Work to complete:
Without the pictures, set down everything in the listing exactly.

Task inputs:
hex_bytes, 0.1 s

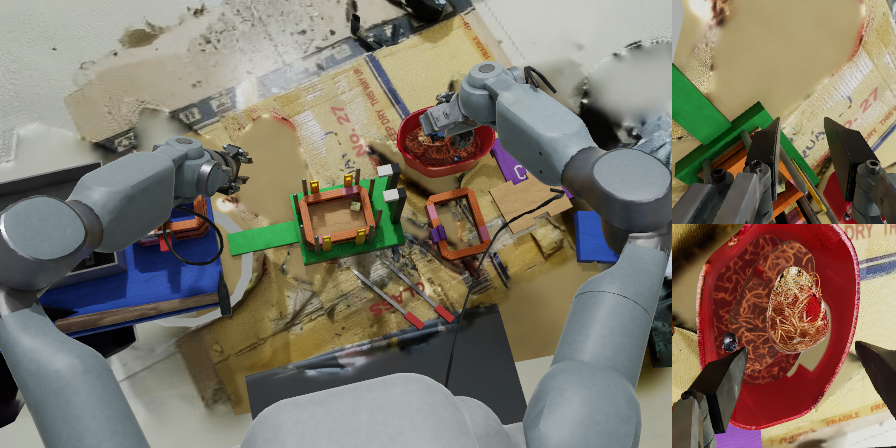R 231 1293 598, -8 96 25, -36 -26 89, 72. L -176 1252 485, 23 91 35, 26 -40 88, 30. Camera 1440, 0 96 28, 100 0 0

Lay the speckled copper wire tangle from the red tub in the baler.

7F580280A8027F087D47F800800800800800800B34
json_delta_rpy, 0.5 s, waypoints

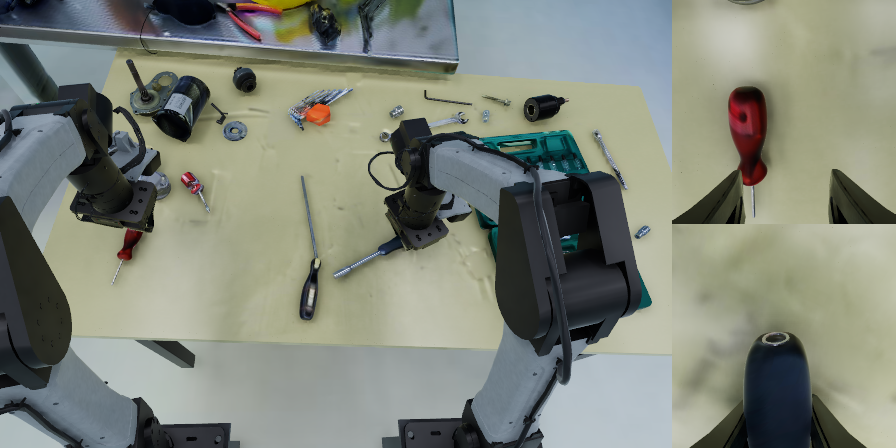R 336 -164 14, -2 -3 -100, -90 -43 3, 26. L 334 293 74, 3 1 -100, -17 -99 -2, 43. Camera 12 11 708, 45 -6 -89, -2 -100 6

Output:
hex_bytes, 0.1 s

R 231 1293 598, -8 96 25, -36 -26 89, 72. L -176 1252 485, 23 91 35, 26 -40 88, 30. Camera 1440, 0 96 28, 100 0 0

Lay the speckled copper wire tangle from the red tub in the baler.

7F580280A8027F087D47F800800800800800800B34
json_delta_rpy, 0.5 s, waypoints

R 336 -164 14, -2 -3 -100, -90 -43 3, 26. L 334 293 74, 3 1 -100, -17 -99 -2, 43. Camera 12 11 708, 45 -6 -89, -2 -100 6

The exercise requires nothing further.